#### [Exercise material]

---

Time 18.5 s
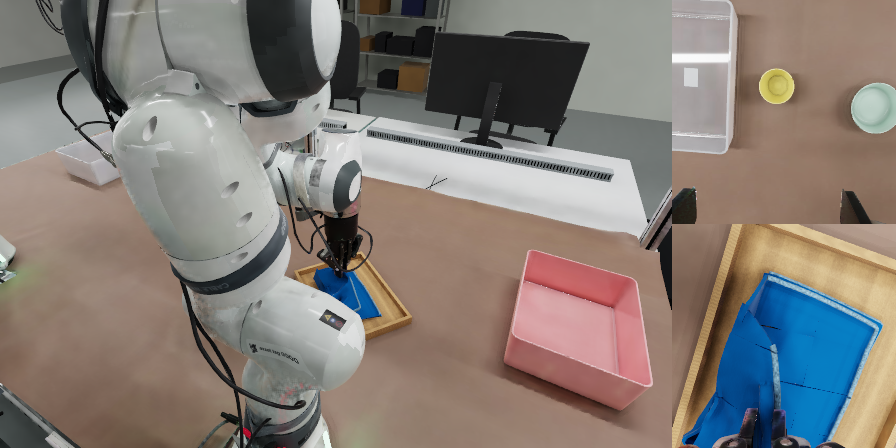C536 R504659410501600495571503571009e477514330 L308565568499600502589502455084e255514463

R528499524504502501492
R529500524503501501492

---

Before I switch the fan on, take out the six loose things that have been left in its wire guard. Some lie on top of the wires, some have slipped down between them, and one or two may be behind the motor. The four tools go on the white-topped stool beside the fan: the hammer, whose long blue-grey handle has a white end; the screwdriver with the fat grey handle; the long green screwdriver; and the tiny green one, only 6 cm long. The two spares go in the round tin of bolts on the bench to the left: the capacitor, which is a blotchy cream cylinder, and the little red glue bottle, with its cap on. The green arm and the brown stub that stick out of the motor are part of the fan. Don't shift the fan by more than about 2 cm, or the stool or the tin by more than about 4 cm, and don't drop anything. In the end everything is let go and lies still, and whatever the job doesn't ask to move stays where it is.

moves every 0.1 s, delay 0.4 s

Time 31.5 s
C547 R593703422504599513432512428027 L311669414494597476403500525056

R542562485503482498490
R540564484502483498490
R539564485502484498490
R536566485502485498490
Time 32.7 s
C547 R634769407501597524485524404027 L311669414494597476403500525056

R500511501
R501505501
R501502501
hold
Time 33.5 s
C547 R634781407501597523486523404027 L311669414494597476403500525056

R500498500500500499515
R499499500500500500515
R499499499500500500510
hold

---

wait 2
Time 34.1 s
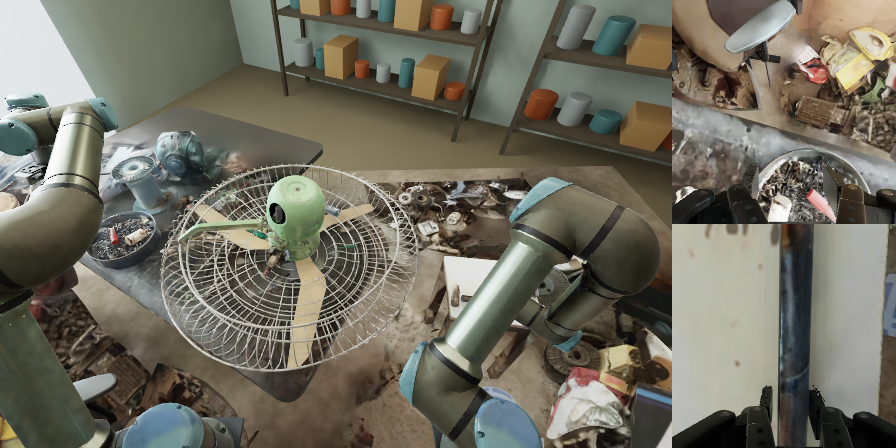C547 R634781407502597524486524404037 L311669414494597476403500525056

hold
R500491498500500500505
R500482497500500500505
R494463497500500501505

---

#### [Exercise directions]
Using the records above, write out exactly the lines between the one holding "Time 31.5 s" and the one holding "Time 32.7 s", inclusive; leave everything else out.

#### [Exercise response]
Time 31.5 s
C547 R593703422504599513432512428027 L311669414494597476403500525056

R542562485503482498490
R540564484502483498490
R539564485502484498490
R536566485502485498490
Time 32.7 s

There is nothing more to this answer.